I was searching for a recipe for stewed mangoes today and I came across a recipe for a much more interesting dish – a stew *with* mangoes in it. I love ethnic food, and this recipe sounded equally soul-warming and delicious. Try it for yourself. I like to think of it as the Jamaican Boeuf Bourguignon but then again, I changed a lot of things about it to make it a bit more me! I think some fresh apples would also be a welcome addition to this also, paired with a little cinnamon. Once again, don’t be afraid to play with the spices – that’s half the fun of cooking!
Jamaican Beef and Mango Stew
1 tsp freshly grated nutmeg
1 TBSP curry powder
Dash of red pepper flakes or jerk seasoning to taste
salt and freshly ground black pepper
1lb stewing beef, patted dry with paper towels
2 TBSP vegetable oil
1 onion, chopped
1 green pepper, chopped
1 red pepper, chopped
3 garlic cloves, minced
1 28oz tin tomatoes or about 4 fresh
2 large potatoes, peeled and cut into large chunks
1 1/2 cups beef stock
1 cup mango juice
2 just-ripe mangoes, peeled and chopped
1 TBSP fresh thyme, chopped
long grain rice, cooked
Place the nutmeg, curry powder, pepper flakes and salt and freshly ground black pepper into a bowl and mix in chunks of beef. Coat meat evenly in the mixture. Heat the vegetable oil in a pan until smoking, then fry the meat for 1-2 minutes on all sides, or until golden-brown all over.

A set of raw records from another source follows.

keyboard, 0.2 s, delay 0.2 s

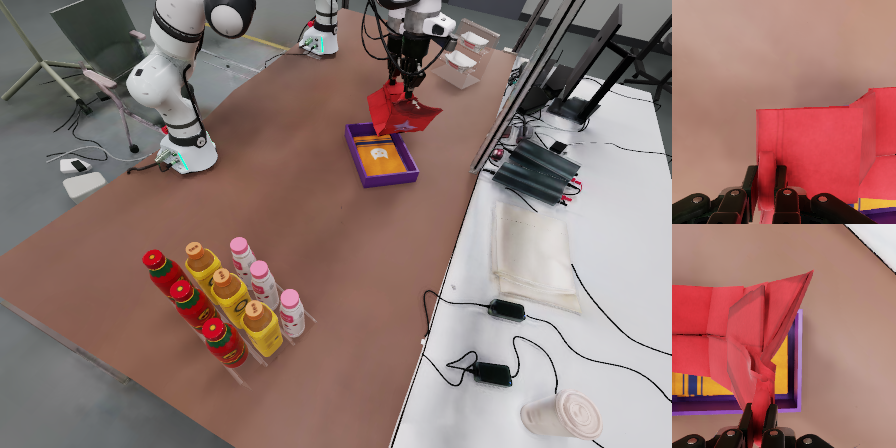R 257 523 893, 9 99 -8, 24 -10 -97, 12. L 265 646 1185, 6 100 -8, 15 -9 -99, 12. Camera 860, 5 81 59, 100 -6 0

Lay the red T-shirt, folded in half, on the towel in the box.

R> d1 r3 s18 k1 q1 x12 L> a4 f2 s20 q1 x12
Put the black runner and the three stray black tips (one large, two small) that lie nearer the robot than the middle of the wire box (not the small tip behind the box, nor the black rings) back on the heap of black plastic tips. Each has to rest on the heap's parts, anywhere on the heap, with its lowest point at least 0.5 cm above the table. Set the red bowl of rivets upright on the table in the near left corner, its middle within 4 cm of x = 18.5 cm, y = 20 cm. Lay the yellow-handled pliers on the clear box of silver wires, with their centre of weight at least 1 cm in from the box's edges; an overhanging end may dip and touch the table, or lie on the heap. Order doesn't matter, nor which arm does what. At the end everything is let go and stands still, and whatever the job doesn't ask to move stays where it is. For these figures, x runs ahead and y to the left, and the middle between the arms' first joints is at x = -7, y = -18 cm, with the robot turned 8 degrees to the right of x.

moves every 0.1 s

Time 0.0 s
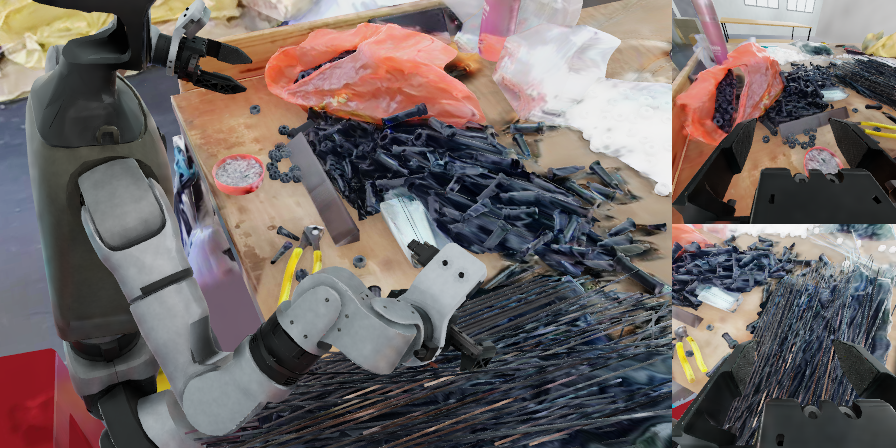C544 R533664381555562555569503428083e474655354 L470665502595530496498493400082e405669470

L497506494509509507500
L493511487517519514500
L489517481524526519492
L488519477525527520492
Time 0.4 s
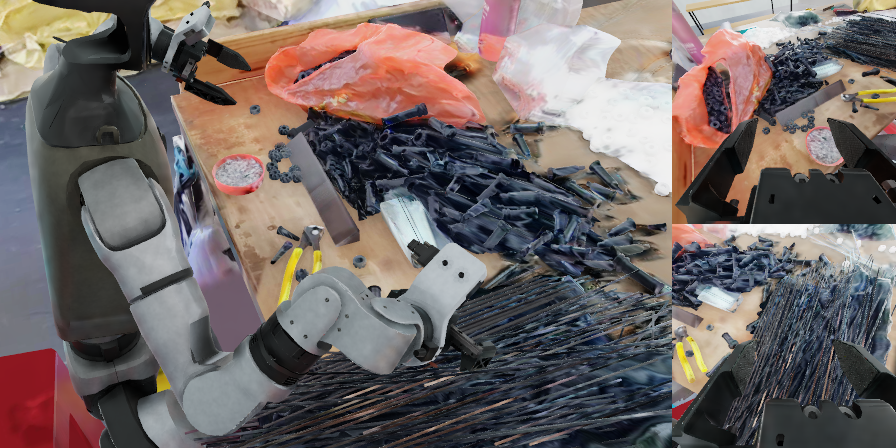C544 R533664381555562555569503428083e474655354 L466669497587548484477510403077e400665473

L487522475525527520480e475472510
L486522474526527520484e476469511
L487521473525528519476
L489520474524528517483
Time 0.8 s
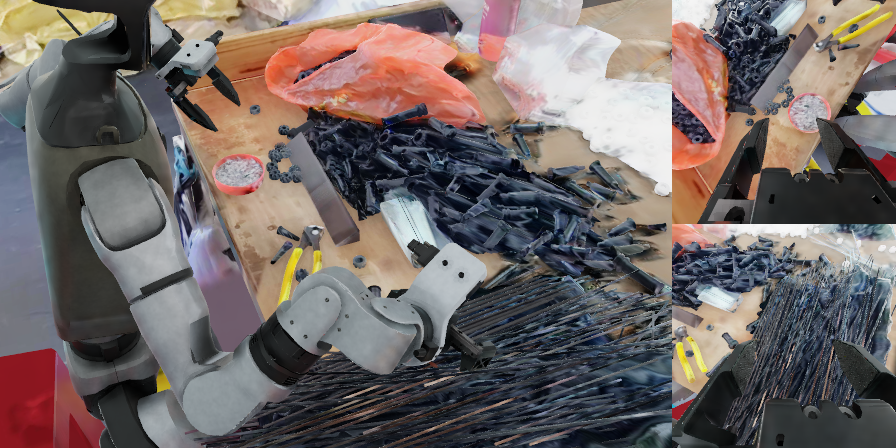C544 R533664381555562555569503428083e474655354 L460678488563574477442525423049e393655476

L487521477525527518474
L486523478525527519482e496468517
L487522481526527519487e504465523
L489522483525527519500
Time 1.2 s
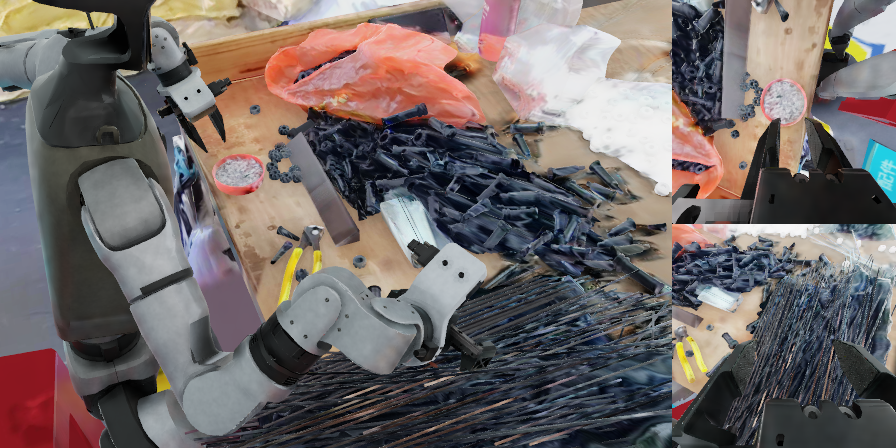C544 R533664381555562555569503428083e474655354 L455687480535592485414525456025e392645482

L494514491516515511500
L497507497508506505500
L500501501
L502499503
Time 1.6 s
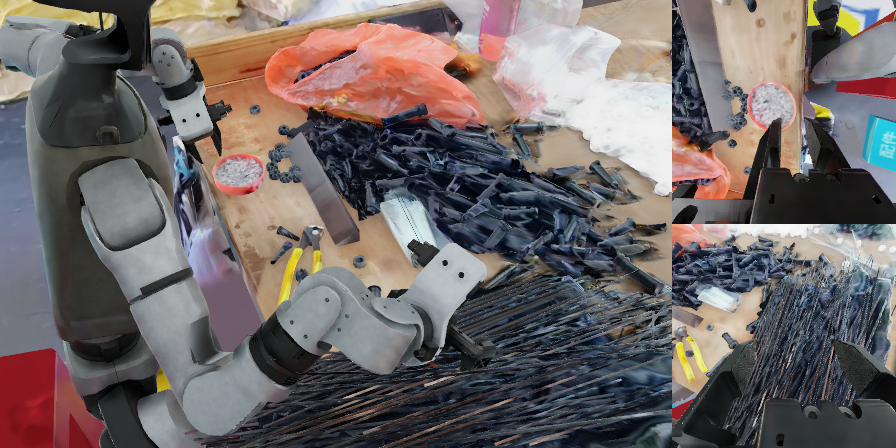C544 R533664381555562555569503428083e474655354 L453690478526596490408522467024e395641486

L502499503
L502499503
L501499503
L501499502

Remove the beef from the pan and set aside. Add the onion, pepper and garlic to the pan and fry for for 3-4 minutes, or until softened, then stir in the tomatoes and cook for 2-3 more minutes.
Add the meat back into the pan along with the potato chunks and stock, then bring to boil. Reduce to a simmer and cook for 1 hour to 1 hour 30 minutes, or until the beef is tender. Stir in the juice, mangoes and thyme and cook for a further 4-5 minutes to heat through.
Serve the Jamaican stew alongside cooked long grain rice.